Limitations & Future Work

  • Author Acknowledgments: (1) Recursive estimation of Total Correlation for multivariate MI remains a hard problem in high dimensions; (2) LWS currently uses only first-order (pairwise) topology info; future work could incorporate higher-order motifs or triangle patterns.
  • Additional Limitations: (1) The attack assumes the decision agent will faithfully execute constraints; prompt sanitization or output truncation could mitigate this; (2) Evaluation focused on small-scale MAS (5–7 nodes); stability and efficiency on large-scale topologies (100+ nodes) remain unverified; (3) Only single-round reasoning tasks were covered; multi-round interactive MAS (e.g., RL agents) are not yet addressed.

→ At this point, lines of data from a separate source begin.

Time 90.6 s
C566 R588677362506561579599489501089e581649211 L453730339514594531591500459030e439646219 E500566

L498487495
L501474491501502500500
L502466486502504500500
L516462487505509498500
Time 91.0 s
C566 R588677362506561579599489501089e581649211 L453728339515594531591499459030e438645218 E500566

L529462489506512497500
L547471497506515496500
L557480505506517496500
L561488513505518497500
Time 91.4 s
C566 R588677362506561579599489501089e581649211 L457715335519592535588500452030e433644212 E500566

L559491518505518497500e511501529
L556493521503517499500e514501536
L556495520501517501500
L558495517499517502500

  • Improvement Ideas: (1) Prompt-level defenses such as reasoning trace masking or output normalization; (2) Introducing agent profile diversity to reduce global bias by avoiding shared base LLMs; (3) Adding "anti-inference regularization" during topology generation to decouple semantic correlation from actual connectivity.

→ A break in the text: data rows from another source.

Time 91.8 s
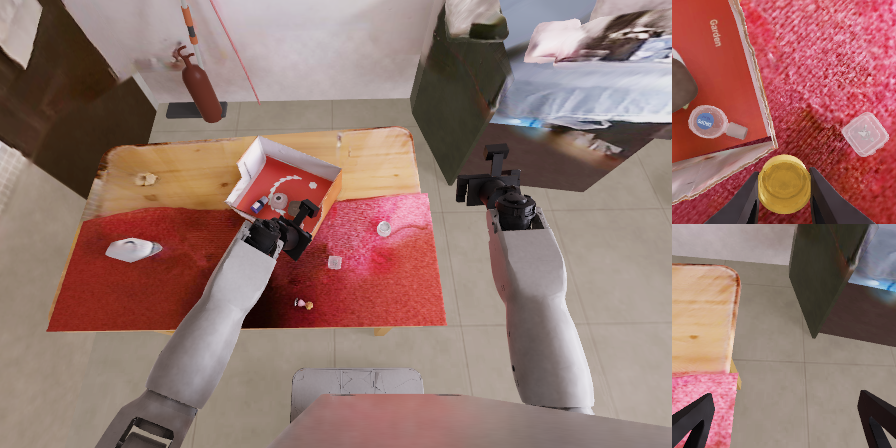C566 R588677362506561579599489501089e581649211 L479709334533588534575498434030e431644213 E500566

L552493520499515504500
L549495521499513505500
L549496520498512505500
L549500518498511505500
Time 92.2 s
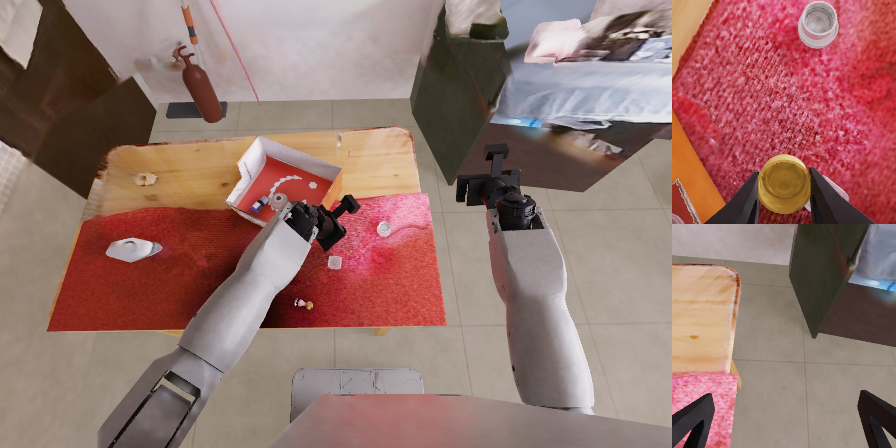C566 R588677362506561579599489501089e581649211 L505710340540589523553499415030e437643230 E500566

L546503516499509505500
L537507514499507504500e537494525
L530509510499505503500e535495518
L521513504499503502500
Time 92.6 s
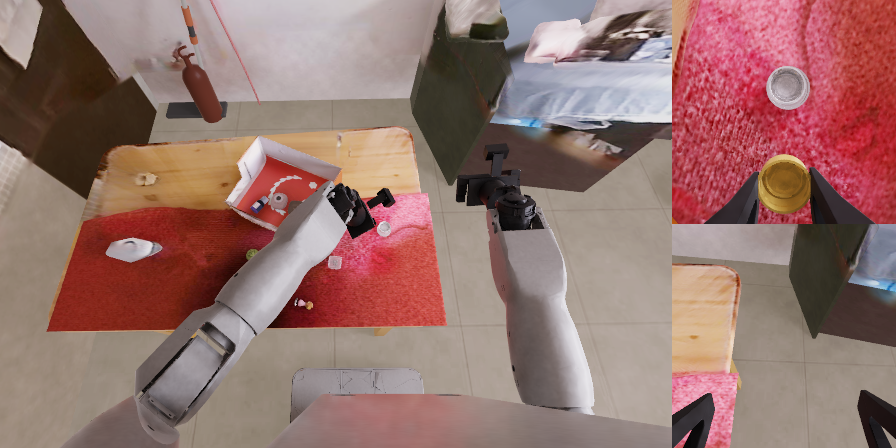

  • vs. G-Designer / AGP / ARG-Designer (Topology Design): These are the targets; the paper reveals their privacy vulnerabilities, motivating the new direction of "robust topology design."

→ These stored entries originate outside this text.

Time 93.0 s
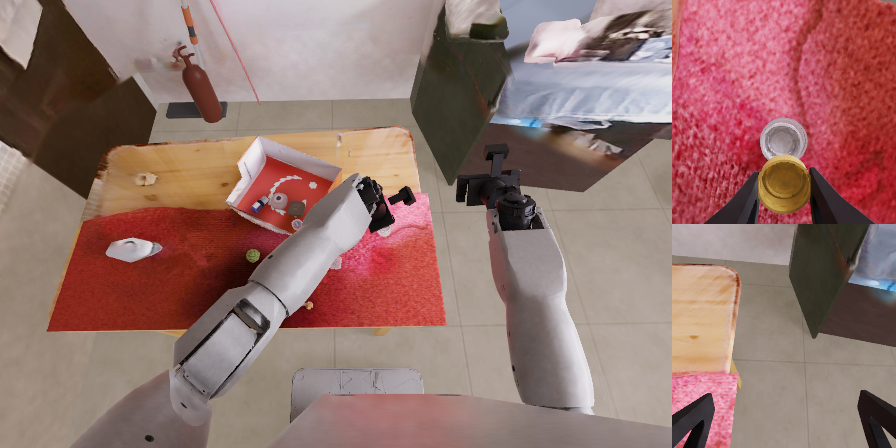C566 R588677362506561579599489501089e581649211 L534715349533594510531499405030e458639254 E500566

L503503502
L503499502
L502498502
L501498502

  • vs. Prompt Infection / Communication Tampering (MAS Adversarial Attacks): Previous works focused on inducing incorrect outputs ("availability violation"), whereas this work focuses on topology leakage ("confidentiality violation")—a different layer of attack.
  • vs. Link Inference Attack (Graph Privacy): Traditional attacks require prediction posteriors/gradients; CIA achieves similar goals under pure-text black-box constraints, proving reasoning traces are high-quality sources of topological signals.
  • vs. Domain Separation Networks (Bousmalis 2016): GBD's dual-encoder structure draws from DSN's private/shared decomposition but replaces task domain adaptation with "global spurious correlation removal" and uses MI instead of difference loss.

Rating

  • Novelty: ⭐⭐⭐⭐⭐ First black-box MAS topology inversion attack; defines a new direction in MAS privacy.
  • Experimental Thoroughness: ⭐⭐⭐⭐ 3 frameworks × 4 datasets + 4 LLM baselines + multiple ablations; limited by small topology scale.
  • Writing Quality: ⭐⭐⭐⭐⭐ Logical progression from intuition to constraint design and information-theoretic modeling.
  • Value: ⭐⭐⭐⭐⭐ Highlights a severely underestimated privacy risk and drives developments in IP protection and agent defense.